Hardening with Tripwire
Nowadays, I am trying to harden my servers. I use a benchmark tool named as lynis. After scanning my system, I try to follow lynis recommendations. One of them is using a integrity scan tool for watching file system changes.
Tripwire can be installed from epel with
yum install tripwire
After installation, you should configure several configuration files.
/etc/tripwire/twpol.txt
/etc/tripwire/twcfg.txt
The twpol.txt policy file provides files and directories to watch with severities. Also you can group them. And also for each group you can add email receiver. However only I want to receive emails, so, I edited twcfg.txt file and set GLOBALEMAIL. Do not forget to check files/directories if exists before finalizing configuration. I did some bash magic for preparing twpol.txt.
Then execute
tripwire-setup-keyfiles
tripwire --init
This command request two password, site, local, may be same, for securing configurations. Then you can delete “twpol.txt” and “twcfg.txt” for hiding configurations. However you can regenerate last configurations with
twadmin -m f > /etc/tripwire/twcfg.txt
twadmin -m p > /etc/tripwire/twpol.txt
If you edit your policy file, twpol.txt, and add/remove files/folders you should update tripwire with
twadmin -m P /etc/tripwire/twpol.txt
and also If you modify config file, twcfg.txt, then you should run
twadmin -m F /etc/tripwire/twcfg.txt
Now, it is time to check/scan the system. For an interactive scan (viewing result inside vim) and accepting/rejecting changes
tripwire -m c -I
The report is human readable and it is very easy to accept changes or reject. In here, the term rejecting is for manual process of finding modifications and revert them. And accepting is for updating policy for modifications.
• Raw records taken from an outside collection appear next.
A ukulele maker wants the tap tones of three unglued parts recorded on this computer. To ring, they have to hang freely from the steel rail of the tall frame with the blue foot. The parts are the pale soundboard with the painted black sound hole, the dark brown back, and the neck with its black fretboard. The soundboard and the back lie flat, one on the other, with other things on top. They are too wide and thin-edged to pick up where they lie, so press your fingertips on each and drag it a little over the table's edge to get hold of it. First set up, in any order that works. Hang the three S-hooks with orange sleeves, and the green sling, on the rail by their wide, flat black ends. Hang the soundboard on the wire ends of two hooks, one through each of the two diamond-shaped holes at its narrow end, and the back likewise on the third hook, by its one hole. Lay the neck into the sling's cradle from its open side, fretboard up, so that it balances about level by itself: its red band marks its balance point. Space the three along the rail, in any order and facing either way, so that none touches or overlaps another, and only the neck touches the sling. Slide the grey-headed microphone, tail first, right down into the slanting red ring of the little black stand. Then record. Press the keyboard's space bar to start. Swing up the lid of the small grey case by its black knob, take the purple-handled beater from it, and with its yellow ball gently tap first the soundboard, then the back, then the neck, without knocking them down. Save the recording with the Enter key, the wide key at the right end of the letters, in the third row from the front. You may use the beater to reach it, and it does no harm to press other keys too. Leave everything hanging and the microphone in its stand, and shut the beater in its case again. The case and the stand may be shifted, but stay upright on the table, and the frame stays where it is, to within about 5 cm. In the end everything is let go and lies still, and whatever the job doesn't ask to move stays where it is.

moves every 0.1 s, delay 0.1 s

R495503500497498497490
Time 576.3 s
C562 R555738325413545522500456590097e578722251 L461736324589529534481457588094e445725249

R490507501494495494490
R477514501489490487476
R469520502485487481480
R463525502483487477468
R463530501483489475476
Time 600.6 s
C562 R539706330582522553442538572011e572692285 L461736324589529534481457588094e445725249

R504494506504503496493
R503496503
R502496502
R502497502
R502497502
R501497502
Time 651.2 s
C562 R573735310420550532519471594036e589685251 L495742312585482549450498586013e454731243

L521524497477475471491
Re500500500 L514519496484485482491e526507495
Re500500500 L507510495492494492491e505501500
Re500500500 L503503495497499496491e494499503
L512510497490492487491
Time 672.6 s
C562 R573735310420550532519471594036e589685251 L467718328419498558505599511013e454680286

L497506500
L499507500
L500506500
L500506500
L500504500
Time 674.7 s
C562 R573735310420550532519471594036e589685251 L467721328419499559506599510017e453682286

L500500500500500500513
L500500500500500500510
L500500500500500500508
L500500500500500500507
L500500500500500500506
For automated scans and emailing results, such for cron jobs, you can use
/usr/sbin/tripwire -m c -M -s -n
File integrity scanning is good for watching modifications of files. However It can not be a standalone security tool. Because after a modification, this tools can not revert modifications. However some scripts can be developed to automate replacing original files, such as configuration files. On the other hand, this reports can be helpful for managing user and selinux rights for further denials of modifications.